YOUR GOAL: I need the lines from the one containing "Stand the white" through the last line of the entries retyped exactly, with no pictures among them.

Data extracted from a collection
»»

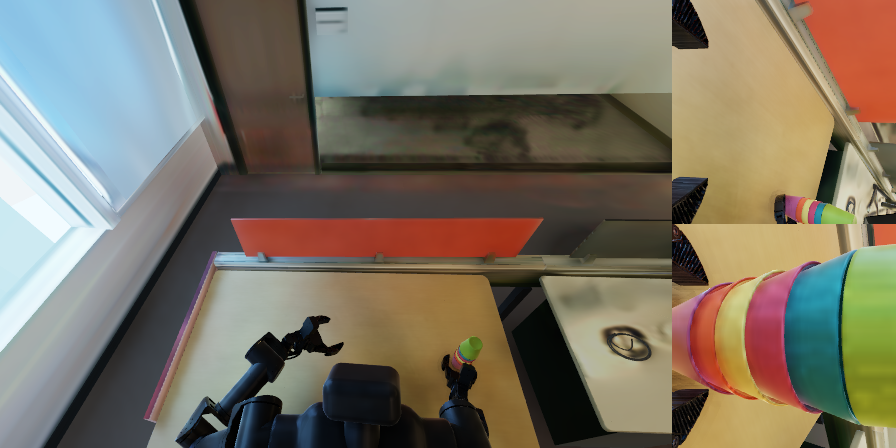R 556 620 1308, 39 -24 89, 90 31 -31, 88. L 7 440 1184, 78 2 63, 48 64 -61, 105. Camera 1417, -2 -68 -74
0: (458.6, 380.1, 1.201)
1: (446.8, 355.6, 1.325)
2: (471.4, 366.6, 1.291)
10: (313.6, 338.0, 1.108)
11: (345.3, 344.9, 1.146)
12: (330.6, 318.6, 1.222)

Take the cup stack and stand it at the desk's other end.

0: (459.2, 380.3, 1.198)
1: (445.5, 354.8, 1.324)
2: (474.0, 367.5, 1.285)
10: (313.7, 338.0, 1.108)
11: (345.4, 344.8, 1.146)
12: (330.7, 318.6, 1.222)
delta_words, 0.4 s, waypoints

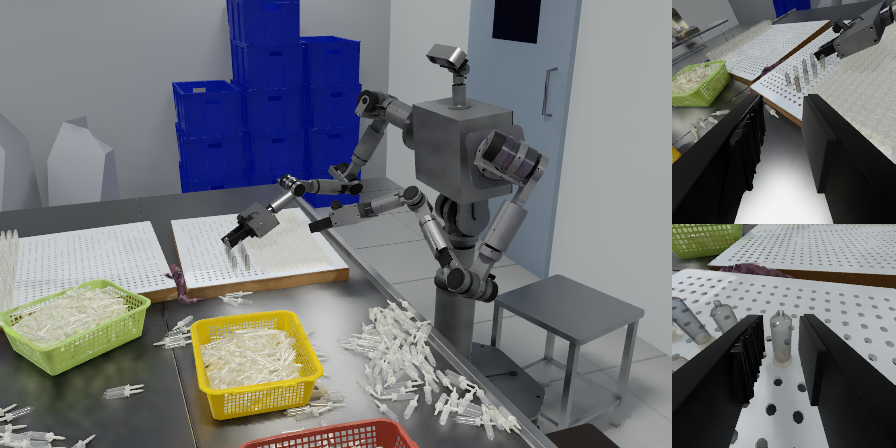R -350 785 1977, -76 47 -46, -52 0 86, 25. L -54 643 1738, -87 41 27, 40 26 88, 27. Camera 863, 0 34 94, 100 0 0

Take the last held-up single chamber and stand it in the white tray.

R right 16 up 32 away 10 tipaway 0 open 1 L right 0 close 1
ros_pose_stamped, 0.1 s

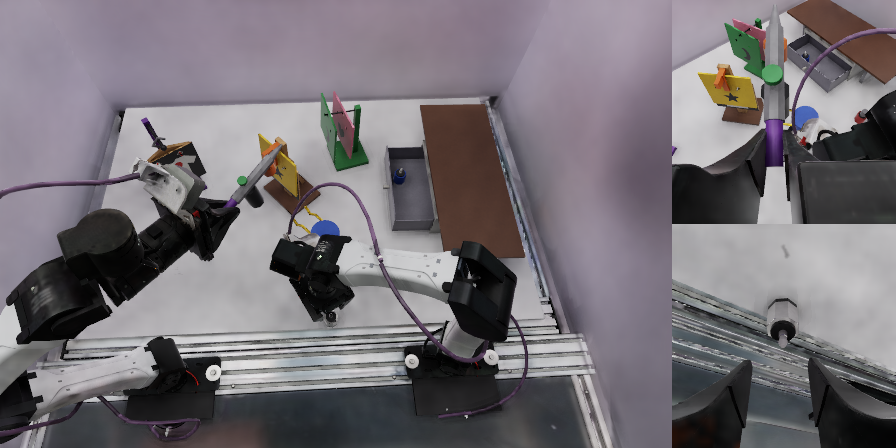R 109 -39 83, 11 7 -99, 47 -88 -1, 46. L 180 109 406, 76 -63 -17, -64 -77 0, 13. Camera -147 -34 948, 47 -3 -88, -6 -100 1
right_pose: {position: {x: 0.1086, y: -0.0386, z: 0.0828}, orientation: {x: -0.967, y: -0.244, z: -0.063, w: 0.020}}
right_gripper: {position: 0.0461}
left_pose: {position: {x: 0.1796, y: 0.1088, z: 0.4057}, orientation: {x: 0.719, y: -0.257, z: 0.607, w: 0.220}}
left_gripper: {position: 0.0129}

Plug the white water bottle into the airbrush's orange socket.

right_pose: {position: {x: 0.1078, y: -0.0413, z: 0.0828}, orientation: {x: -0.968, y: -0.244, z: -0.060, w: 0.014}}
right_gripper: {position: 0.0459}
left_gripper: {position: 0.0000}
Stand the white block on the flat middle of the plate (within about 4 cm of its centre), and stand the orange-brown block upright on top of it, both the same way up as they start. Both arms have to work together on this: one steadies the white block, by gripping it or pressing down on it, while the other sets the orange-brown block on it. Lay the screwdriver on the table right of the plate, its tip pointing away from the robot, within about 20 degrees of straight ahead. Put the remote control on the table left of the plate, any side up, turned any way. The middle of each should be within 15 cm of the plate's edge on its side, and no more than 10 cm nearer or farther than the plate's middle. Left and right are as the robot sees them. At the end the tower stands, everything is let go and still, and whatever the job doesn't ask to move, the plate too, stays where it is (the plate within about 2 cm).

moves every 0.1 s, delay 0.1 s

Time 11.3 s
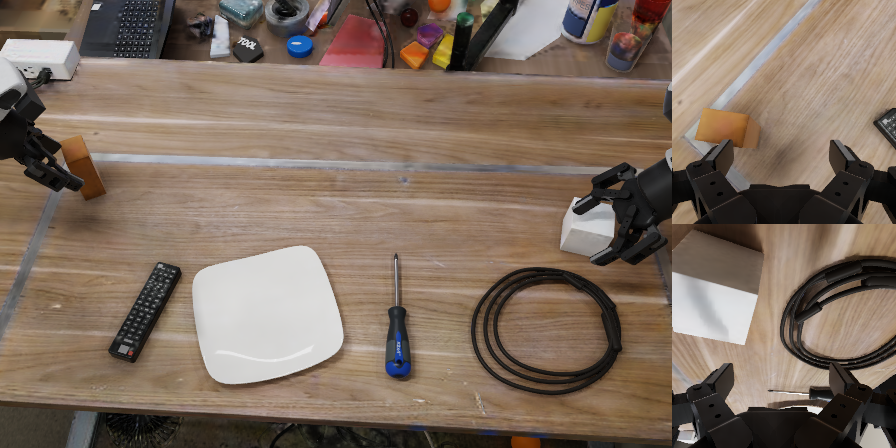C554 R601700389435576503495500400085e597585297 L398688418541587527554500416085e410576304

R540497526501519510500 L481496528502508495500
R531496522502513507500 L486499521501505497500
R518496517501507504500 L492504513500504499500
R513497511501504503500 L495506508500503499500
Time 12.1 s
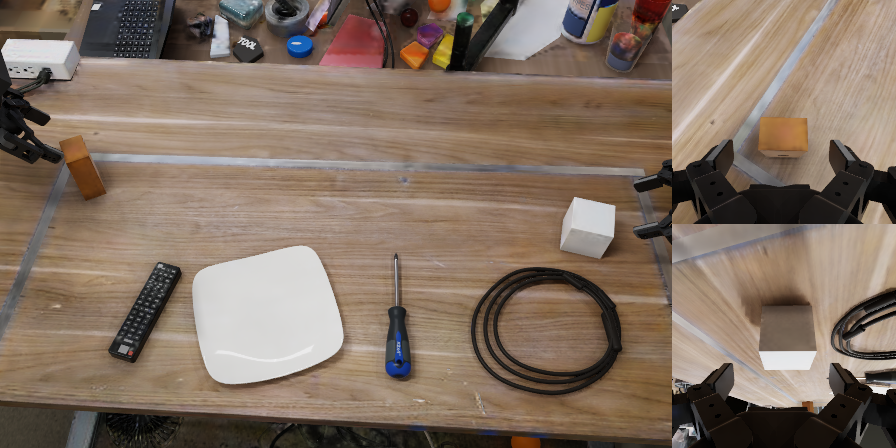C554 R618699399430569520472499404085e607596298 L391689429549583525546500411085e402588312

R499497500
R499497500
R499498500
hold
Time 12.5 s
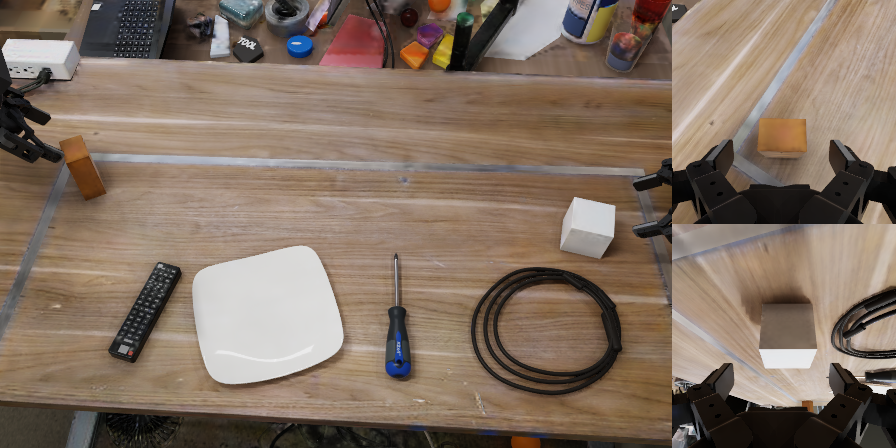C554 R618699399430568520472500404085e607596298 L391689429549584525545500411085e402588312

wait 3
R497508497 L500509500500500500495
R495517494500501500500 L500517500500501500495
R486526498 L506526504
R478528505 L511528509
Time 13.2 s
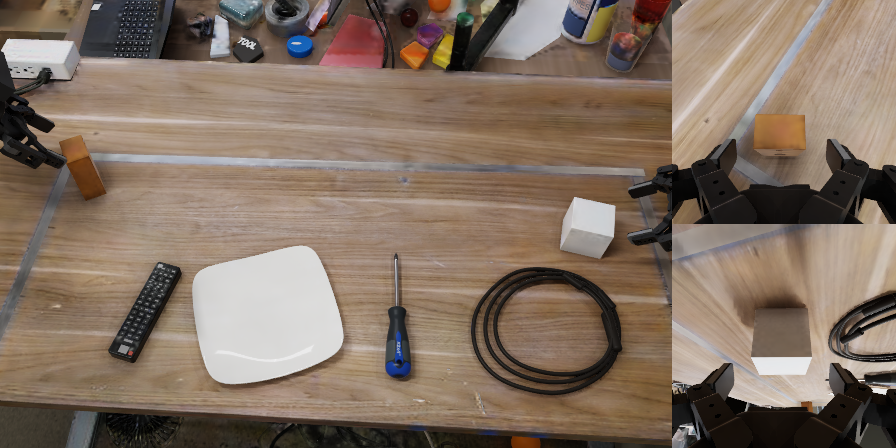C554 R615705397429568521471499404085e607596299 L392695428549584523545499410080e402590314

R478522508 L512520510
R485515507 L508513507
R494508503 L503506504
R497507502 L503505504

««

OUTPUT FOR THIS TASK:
Stand the white block on the flat middle of the plate (within about 4 cm of its centre), and stand the orange-brown block upright on top of it, both the same way up as they start. Both arms have to work together on this: one steadies the white block, by gripping it or pressing down on it, while the other sets the orange-brown block on it. Lay the screwdriver on the table right of the plate, its tip pointing away from the robot, within about 20 degrees of straight ahead. Put the remote control on the table left of the plate, any side up, turned any way. The middle of each should be within 15 cm of the plate's edge on its side, and no more than 10 cm nearer or farther than the plate's middle. Left and right are as the robot sees them. At the end the tower stands, everything is let go and still, and whatever the job doesn't ask to move, the plate too, stays where it is (the plate within about 2 cm).

moves every 0.1 s, delay 0.1 s

Time 11.3 s
C554 R601700389435576503495500400085e597585297 L398688418541587527554500416085e410576304

R540497526501519510500 L481496528502508495500
R531496522502513507500 L486499521501505497500
R518496517501507504500 L492504513500504499500
R513497511501504503500 L495506508500503499500
Time 12.1 s
C554 R618699399430569520472499404085e607596298 L391689429549583525546500411085e402588312

R499497500
R499497500
R499498500
hold
Time 12.5 s
C554 R618699399430568520472500404085e607596298 L391689429549584525545500411085e402588312

wait 3
R497508497 L500509500500500500495
R495517494500501500500 L500517500500501500495
R486526498 L506526504
R478528505 L511528509
Time 13.2 s
C554 R615705397429568521471499404085e607596299 L392695428549584523545499410080e402590314

R478522508 L512520510
R485515507 L508513507
R494508503 L503506504
R497507502 L503505504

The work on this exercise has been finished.